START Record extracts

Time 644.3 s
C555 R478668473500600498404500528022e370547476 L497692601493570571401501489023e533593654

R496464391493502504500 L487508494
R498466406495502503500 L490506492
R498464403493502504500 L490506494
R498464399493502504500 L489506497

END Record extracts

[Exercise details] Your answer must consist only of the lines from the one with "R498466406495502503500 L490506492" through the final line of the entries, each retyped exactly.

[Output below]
R498466406495502503500 L490506492
R498464403493502504500 L490506494
R498464399493502504500 L489506497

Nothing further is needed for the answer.